Search code examples
mysqljoingroup-bysubquerygreatest-n-per-group

MySQL: GROUP BY + HAVING MAX(...) --- Why HAVING MAX(grade) will not return maximum grade?


Credit Leetcode 1112. Highest Grade For Each Student

Requirement: Write a SQL query to find the highest grade with its corresponding course for each student. In case of a tie, you should find the course with the smallest course_id. The output must be sorted by increasing student_id.

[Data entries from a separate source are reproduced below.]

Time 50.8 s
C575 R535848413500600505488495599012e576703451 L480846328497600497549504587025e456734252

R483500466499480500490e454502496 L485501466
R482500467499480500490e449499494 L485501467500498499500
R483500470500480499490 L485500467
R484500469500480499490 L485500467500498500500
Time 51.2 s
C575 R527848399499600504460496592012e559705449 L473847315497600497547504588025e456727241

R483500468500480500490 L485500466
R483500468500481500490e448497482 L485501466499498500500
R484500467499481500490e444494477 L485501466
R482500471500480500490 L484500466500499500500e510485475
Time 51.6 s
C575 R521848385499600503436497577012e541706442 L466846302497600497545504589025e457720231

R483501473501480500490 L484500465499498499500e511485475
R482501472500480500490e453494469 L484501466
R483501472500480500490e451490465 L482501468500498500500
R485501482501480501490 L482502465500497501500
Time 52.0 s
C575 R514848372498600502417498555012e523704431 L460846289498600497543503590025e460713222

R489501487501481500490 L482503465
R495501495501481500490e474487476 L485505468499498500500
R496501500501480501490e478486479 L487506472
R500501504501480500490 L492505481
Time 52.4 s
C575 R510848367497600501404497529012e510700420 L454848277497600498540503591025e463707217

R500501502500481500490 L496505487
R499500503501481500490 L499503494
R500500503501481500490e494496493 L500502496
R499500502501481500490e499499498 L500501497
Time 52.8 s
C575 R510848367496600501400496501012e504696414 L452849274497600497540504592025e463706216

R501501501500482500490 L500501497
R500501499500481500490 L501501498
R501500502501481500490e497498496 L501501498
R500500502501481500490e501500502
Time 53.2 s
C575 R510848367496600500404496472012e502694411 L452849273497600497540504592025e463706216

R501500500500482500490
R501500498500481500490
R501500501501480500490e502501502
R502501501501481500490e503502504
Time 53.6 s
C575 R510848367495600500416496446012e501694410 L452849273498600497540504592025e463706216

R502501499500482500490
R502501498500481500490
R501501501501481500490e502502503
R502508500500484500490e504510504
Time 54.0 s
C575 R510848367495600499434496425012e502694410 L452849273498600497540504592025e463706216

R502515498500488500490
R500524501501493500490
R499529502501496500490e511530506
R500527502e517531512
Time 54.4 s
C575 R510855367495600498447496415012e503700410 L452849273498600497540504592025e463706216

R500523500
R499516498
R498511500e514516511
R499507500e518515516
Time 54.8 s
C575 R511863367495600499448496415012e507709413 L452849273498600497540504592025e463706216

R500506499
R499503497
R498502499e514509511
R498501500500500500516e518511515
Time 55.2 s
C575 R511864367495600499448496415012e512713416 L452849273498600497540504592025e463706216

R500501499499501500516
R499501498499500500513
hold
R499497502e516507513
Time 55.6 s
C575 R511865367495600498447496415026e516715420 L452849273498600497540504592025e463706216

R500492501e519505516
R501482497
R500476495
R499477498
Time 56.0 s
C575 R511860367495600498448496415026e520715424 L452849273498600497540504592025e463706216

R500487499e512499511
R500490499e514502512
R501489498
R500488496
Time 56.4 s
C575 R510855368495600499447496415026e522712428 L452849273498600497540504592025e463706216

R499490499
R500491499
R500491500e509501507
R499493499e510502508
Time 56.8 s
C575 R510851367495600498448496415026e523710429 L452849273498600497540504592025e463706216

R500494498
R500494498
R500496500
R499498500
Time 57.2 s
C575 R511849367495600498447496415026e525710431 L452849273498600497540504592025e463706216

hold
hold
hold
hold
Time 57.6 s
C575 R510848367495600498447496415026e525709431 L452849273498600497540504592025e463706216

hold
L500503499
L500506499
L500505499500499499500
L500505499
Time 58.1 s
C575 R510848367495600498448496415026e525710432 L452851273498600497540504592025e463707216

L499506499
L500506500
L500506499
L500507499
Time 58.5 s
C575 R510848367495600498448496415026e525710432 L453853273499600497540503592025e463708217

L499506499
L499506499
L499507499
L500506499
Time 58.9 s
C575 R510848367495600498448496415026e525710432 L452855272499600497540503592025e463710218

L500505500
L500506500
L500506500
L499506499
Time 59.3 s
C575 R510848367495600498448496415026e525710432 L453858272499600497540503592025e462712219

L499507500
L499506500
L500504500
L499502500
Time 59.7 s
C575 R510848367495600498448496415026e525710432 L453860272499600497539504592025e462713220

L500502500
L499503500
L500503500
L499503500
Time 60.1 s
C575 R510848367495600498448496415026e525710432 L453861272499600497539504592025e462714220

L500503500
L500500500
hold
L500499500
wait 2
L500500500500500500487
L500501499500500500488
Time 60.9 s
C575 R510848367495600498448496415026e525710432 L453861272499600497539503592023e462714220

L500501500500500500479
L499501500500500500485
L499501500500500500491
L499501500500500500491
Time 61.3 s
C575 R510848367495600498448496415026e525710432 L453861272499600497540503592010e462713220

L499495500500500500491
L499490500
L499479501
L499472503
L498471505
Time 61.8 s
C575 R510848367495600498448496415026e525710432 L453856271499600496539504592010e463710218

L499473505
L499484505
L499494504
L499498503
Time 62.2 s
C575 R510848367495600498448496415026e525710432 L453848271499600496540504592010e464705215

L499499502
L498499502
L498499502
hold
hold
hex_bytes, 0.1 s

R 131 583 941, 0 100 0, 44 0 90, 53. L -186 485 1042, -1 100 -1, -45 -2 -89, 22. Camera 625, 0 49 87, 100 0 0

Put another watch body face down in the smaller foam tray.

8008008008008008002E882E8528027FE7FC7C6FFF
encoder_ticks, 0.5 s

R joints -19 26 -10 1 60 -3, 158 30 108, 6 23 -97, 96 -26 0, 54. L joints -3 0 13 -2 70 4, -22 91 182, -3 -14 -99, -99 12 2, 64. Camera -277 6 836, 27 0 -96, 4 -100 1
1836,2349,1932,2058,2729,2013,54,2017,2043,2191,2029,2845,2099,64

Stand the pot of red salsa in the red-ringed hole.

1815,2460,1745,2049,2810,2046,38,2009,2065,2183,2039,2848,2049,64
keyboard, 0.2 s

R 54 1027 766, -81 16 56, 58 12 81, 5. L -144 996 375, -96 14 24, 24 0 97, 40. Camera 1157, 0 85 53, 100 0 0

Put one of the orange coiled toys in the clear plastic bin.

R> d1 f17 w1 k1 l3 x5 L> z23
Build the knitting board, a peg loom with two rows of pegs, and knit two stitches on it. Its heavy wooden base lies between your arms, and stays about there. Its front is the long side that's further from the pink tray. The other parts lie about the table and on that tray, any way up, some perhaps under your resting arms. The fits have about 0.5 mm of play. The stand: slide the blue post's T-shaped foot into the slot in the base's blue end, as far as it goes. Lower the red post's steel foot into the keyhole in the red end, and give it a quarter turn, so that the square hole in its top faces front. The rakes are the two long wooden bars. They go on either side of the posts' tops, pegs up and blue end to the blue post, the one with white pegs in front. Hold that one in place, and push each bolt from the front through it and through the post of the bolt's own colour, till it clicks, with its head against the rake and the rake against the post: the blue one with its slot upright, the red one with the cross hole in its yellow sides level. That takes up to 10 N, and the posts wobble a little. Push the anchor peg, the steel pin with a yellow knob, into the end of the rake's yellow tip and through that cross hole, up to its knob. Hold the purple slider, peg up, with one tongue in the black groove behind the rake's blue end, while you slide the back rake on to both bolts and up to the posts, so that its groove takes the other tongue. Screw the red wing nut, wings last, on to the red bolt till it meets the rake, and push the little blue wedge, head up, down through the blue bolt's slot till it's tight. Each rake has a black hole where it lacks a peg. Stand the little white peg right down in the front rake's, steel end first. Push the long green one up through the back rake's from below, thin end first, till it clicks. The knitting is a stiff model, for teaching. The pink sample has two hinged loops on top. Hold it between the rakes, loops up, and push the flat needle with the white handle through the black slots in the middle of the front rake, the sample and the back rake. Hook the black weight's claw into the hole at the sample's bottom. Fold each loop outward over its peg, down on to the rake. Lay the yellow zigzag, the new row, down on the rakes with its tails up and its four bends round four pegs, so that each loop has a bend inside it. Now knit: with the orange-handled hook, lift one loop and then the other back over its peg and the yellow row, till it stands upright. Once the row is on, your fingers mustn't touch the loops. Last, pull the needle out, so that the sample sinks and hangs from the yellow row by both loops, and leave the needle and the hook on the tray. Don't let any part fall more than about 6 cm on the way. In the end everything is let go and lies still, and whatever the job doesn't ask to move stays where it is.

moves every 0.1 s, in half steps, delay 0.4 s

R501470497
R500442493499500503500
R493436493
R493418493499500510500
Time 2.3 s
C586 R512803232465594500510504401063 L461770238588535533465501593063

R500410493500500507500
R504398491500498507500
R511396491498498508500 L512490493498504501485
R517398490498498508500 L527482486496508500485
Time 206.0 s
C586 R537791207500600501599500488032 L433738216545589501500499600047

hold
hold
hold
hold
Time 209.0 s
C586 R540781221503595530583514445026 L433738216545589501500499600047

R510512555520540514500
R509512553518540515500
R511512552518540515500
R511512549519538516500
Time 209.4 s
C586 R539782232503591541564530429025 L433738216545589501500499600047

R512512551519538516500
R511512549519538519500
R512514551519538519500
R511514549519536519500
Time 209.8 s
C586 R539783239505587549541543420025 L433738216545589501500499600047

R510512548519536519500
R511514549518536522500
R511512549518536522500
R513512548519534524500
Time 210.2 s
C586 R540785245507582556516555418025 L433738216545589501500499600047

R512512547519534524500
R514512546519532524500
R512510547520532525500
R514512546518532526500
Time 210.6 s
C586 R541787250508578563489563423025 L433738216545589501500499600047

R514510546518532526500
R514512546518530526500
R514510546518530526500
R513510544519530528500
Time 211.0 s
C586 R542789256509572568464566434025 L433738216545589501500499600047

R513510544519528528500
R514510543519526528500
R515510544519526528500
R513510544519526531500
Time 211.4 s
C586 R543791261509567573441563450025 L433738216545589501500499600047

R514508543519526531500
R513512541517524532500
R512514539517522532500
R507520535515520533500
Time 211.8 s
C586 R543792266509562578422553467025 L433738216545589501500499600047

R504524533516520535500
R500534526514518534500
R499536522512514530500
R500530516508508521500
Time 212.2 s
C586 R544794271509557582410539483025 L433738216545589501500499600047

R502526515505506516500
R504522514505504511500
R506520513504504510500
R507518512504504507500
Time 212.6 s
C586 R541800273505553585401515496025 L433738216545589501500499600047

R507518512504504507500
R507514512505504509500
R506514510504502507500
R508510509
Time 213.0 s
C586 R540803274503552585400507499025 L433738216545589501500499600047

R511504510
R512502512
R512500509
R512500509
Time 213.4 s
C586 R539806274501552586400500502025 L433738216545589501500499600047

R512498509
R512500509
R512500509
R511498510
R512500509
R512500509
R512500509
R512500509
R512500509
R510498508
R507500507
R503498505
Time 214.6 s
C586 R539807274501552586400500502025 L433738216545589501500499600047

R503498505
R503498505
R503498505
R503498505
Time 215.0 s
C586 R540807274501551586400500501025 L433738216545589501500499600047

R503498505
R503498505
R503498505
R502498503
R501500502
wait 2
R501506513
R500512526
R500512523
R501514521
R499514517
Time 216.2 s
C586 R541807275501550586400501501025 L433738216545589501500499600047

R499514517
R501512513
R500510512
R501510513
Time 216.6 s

The query result format is in the following example:

Enrollments table:
+------------+-------------------+
| student_id | course_id | grade |
+------------+-----------+-------+
| 2          | 2         | 95    |
| 2          | 3         | 95    |
| 1          | 1         | 90    |
| 1          | 2         | 99    |
| 3          | 1         | 80    |
| 3          | 2         | 75    |
| 3          | 3         | 82    |
+------------+-----------+-------+

Result table:
+------------+-------------------+
| student_id | course_id | grade |
+------------+-----------+-------+
| 1          | 2         | 99    |
| 2          | 2         | 95    |
| 3          | 3         | 82    |

Why this cannot work?

select student_id, course_id, grade
from enrollments
group by student_id
having max(grade)
order by student_id

I thought the return should be {"headers": ["student_id", "course_id", "grade"], "values": [[1, 2, 99], [2, 2, 95], [3, 3, 82]]}; however, the actual return is {"headers": ["student_id", "course_id", "grade"], "values": [[1, 1, 90], [2, 2, 95], [3, 1, 80]]}.

Thank you so much if anyone can help me!


Solution

  • Maybe you think that this condition:

    having max(grade)
    

    is an instruction so that only the rows that have the max grade for each studentid should be returned.
    This is not what a HAVING clause does.
    It is a way to filter aggregated data after aggregation is done when it is used after a GROUP BY clause.
    The HAVING clause accepts 1 or more boolean expressions which evaluate to TRUE or FALSE.
    So in this case max(grade) is not a boolean expression (although for MySql any numeric expression can be used in the place of a boolean one).

    I understand that you want in the results the rows with the max grade of each studentid.
    This can be done in the most efficient and performant way with window functions in MySQL 8.0: ROW_NUMBER() or RANK() if you want ties returned also:

    select e.student_id, e.course_id, e.grade
    from (
      select *, row_number() over (partition by student_id order by grade desc) rn
      from Enrollments
    ) e
    where e.rn = 1
    

    See the demo.
    Results:

    | student_id | course_id | grade |
    | ---------- | --------- | ----- |
    | 1          | 2         | 99    |
    | 2          | 2         | 95    |
    | 3          | 3         | 82    |